1
Я встретила Габриеля и Пятницу в один и тот же день и, по странному совпадению, потеряла их тоже одновременно; может быть, поэтому в моей памяти они нераздельны. Они вошли в мою жизнь, требуя внимания и опеки, и неудивительно, что я к ним привязалась. До того момента я заботилась только о себе, и мне было приятно сознавать, что кто-то другой нуждается в моей заботе. Никогда раньше у меня не было ни возлюбленного, ни собаки, и я всем сердцем приветствовала их появление.
Тот день я помню во всех подробностях. Стояла весна, свежий ветерок гулял по равнине. После завтрака я отправилась кататься верхом и, как всегда, отъехав от Глен-Хауса, испытала чувство освобождения. Чувство это было неизменным спутником моих прогулок с тех пор, как я вернулась домой из пансиона в Дижоне; вероятно, оно было мне знакомо и в детстве, а теперь просто обострилось.
Мой дом был мрачен и уныл, да и могло ли быть иначе, если в нем царили воспоминания о давно умершем человеке? В первые же дни после приезда я твердо решила, что никогда не буду жить прошлым. Что бы со мной ни случилось, – я не стану оглядываться. Так, еще совсем юной – мне в ту пору исполнилось девятнадцать лет – я усвоила очень важное правило: надо жить настоящим, не озираясь назад и не забегая вперед.
Только теперь я понимаю, что была легкой добычей для поджидавшей меня судьбы.
За полтора месяца до того дня, с которого начинается мое повествование, я возвратилась под отчий кров из пансиона, где провела четыре года. За все эти годы я ни разу не побывала дома: путешествие из Дижона в Йоркшир было долгим и накладным, ведь мне пришлось бы пересечь пол-Франции и пол-Англии, а мое образование и без того обходилось недешево. В разлуке родной дом рисовался мне в несколько идеализированном виде, и расцвеченный воображением образ настолько отличался от реальности, что по возвращении я испытала настоящее потрясение.
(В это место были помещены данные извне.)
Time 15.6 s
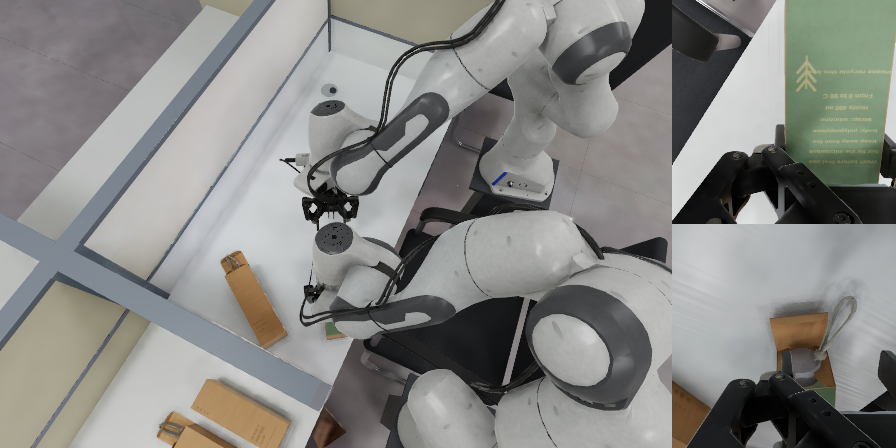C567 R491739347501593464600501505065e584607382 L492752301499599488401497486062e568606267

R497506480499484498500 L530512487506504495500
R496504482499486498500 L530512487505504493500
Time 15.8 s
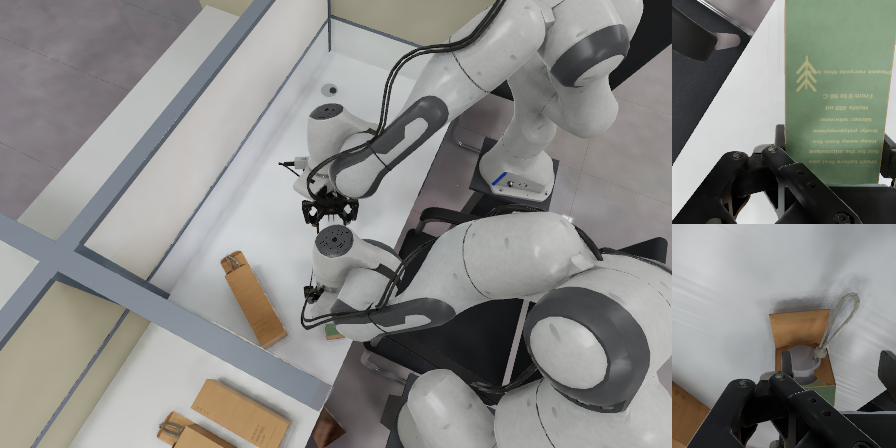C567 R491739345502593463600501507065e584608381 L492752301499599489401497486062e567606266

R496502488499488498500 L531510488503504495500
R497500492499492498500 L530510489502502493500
Путь из Дижона до Лондона я проделала в обществе своей подруги Дилис Хестон-Браун и ее матери, ибо молодой леди не пристало пускаться в столь длительное путешествие в одиночку. Миссис Хестон-Браун отвезла меня на вокзал Сент-Пэнкрас, усадила в вагон первого класса и убедилась, что я благополучно доеду до Хэрроугейта, где меня встретят.
Я ожидала увидеть на станции в Хэрроугейте отца или дядю – впрочем, если бы дядя Дик не был в плавании, он бы не поленился приехать за мной в Дижон. Но у двуколки меня ждал Джемми Белл, отцовский конюх. За прошедшие годы Джемми изменился: высох, сморщился и одновременно помолодел. Это было мое первое маленькое потрясение, первое столкновение воспоминаний и действительности.
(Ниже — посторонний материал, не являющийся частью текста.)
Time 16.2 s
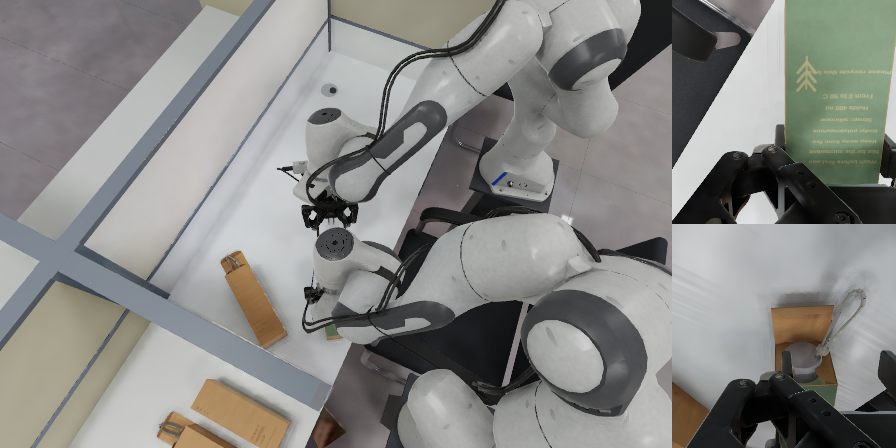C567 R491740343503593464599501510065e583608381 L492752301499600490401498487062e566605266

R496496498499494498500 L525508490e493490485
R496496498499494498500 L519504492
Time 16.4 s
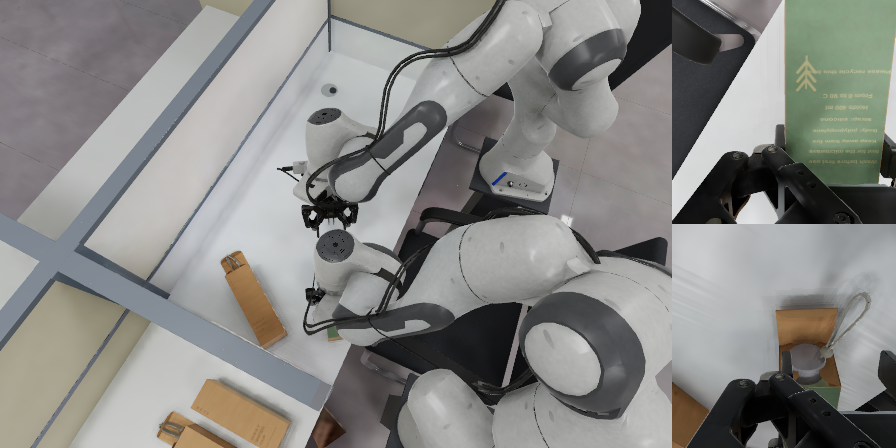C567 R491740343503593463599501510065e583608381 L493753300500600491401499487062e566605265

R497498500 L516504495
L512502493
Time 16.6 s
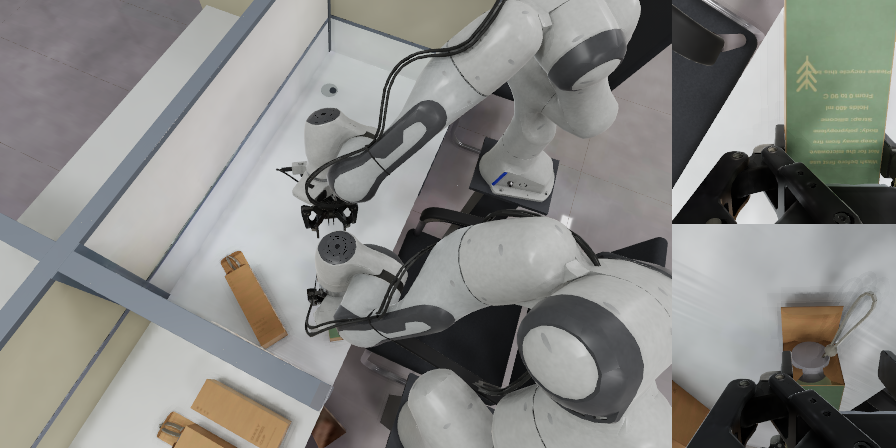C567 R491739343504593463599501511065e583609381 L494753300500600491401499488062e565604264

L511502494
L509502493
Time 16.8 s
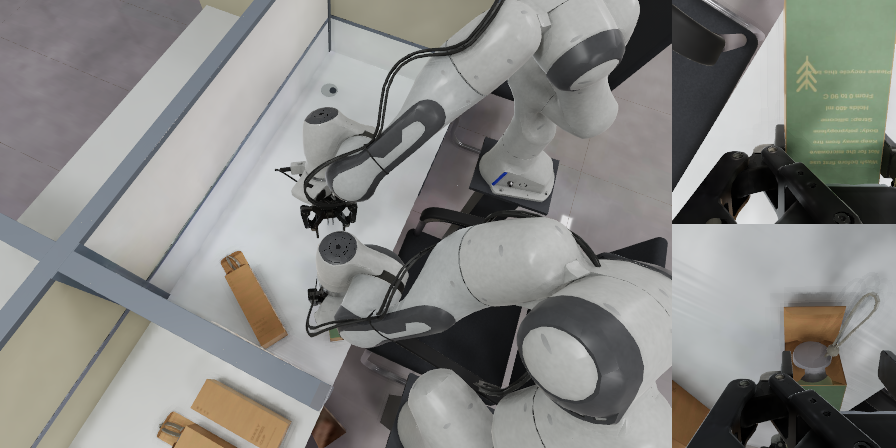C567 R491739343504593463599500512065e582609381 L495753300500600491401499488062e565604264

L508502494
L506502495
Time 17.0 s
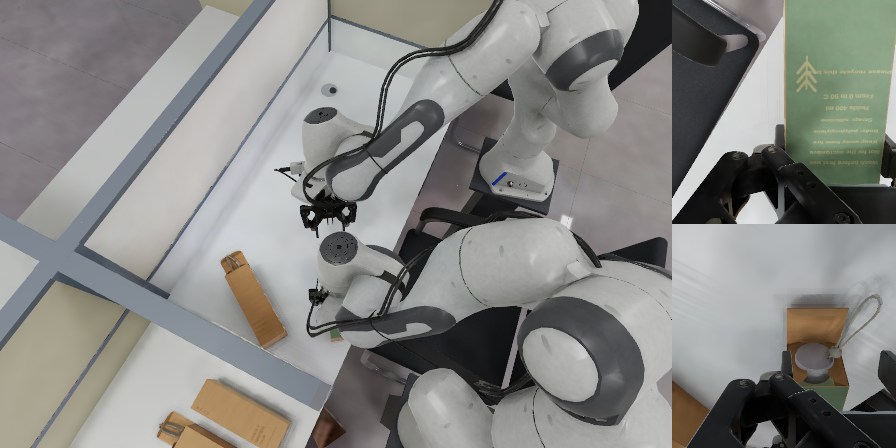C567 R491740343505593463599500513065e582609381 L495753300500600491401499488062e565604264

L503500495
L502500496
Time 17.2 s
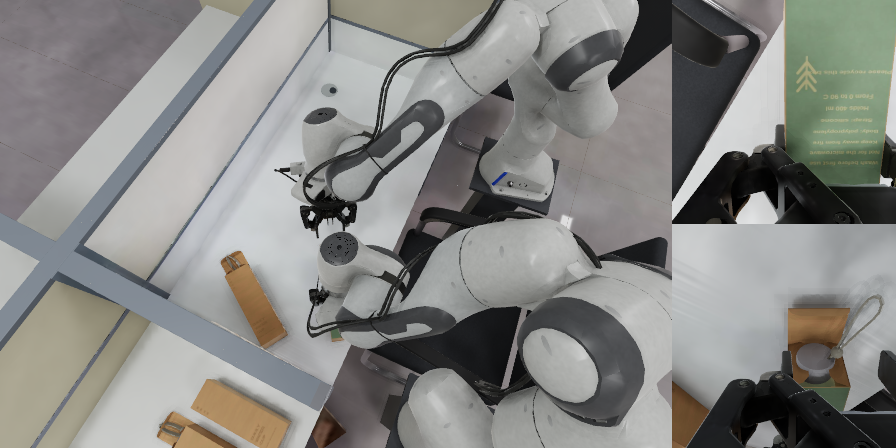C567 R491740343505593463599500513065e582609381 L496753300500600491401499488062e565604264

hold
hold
При виде моего чемодана Джемми присвистнул и улыбнулся.
– Вот это да, мисс Кэти, – сказал он. – Похоже, вы стали настоящей молодой леди.
От его слов на меня снова повеяло прошлым. В Дижоне меня называли «Катрин» или «мадемуазель Кордер», и обращение «мисс Кэти» звучало непривычно.
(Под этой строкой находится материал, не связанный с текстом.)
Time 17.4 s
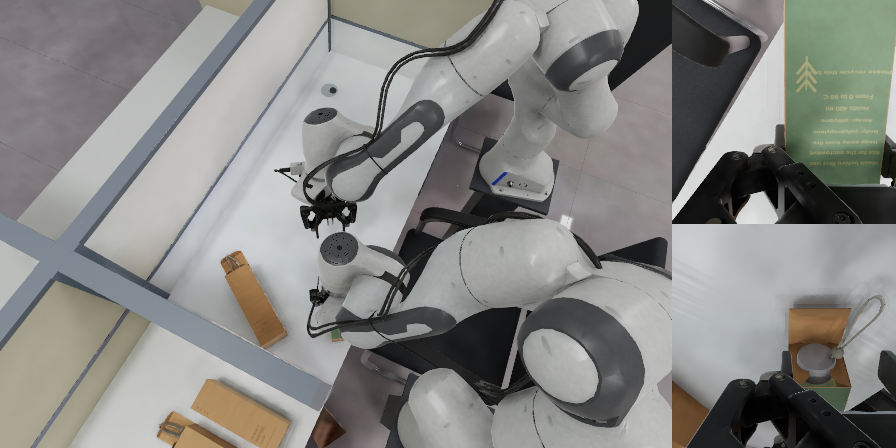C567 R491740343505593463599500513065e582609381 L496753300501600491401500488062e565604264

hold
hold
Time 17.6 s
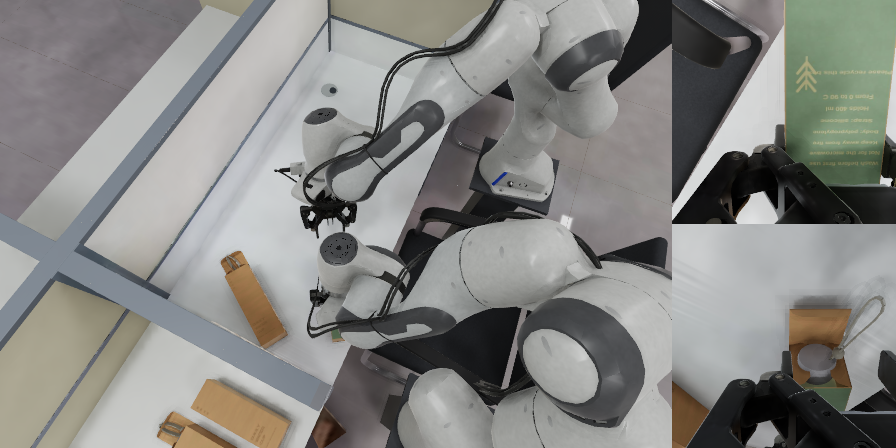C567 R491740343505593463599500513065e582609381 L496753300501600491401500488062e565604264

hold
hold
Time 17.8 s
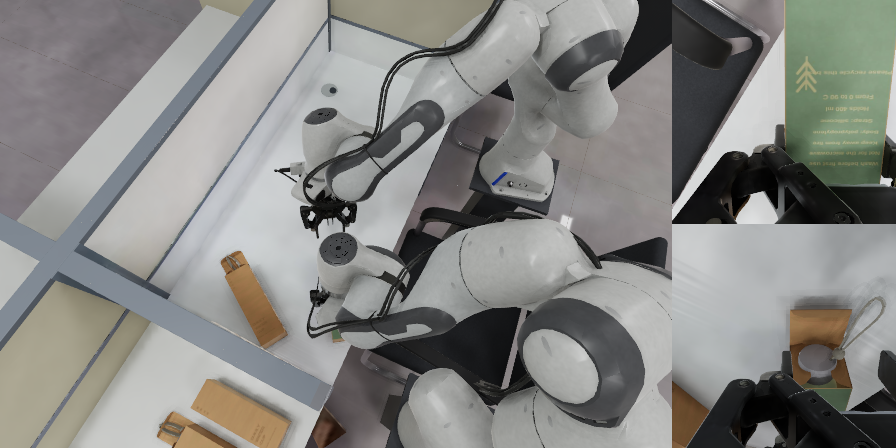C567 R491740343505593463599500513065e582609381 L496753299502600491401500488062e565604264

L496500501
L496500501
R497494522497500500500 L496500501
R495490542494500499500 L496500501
Джемми ошеломленно разглядывал мое дорожное платье из бутылочно-зеленого бархата с модными рукавами, широкими сверху и узкими в запястьях, соломенную шляпку, украшенную веночком из маргариток и слегка надвинутую на лоб. Мой облик явно произвел на него большое впечатление – в нашей деревне нечасто увидишь даму, одетую по последней моде.
– Как отец? – спросила я. – Я думала, он приедет меня встретить.
Джемми выпятил нижнюю губу и покачал головой.
– Хозяин мается подагрой, – объяснил он, – ему такой тряски не вынести. Да и потом...
– Что? – резко осведомилась я.
– Видите ли... – Джемми явно колебался. – Он еще не совсем оправился после приступа...
От памятных с детства слов у меня внутри все сжалось. «Не шумите, мисс Кэти, у вашего батюшки приступ...» Эти приступы захлестывали наш дом со зловещей регулярностью, вынуждая всех ходить на цыпочках и разговаривать шепотом. Отец надолго исчезал, а когда появлялся снова, его лицо было бледнее обычного, вокруг глаз лежали глубокие тени; он не слышал, когда к нему обращались, и я боялась его. За годы, проведенные вне дома, я позволила себе забыть об этих приступах.
– А дядя не вернулся? – торопливо спросила я. Джемми отрицательно помотал головой.
– Уж полгода, как мы его не видали. И еще полтора не увидим.
Я кивнула. Дядя Дик был морским капитаном, в своем последнем письме он сообщил мне, что надолго отправляется в плавание. Меня охватила тоска. Без дяди Дика мое возвращение было совсем невеселым.
Двуколка неторопливо катила по знакомой дороге, а я размышляла о доме, в котором жила, пока дядя Дик не решил, что пора отправить меня в пансион. Рассказывая школьным подругам об отце, я наделяла его чертами дяди Дика, описывая свой дом, я выметала из него старую паутину и впускала в комнаты солнечный свет, – это был не дом моего детства, а дом моей мечты.
Но время мечтаний кончилось, пришло время взглянуть в глаза реальности.
– Что-то вы все молчите, мисс Кэти, – заметил Джемми. Он был прав – я не испытывала желания разговаривать.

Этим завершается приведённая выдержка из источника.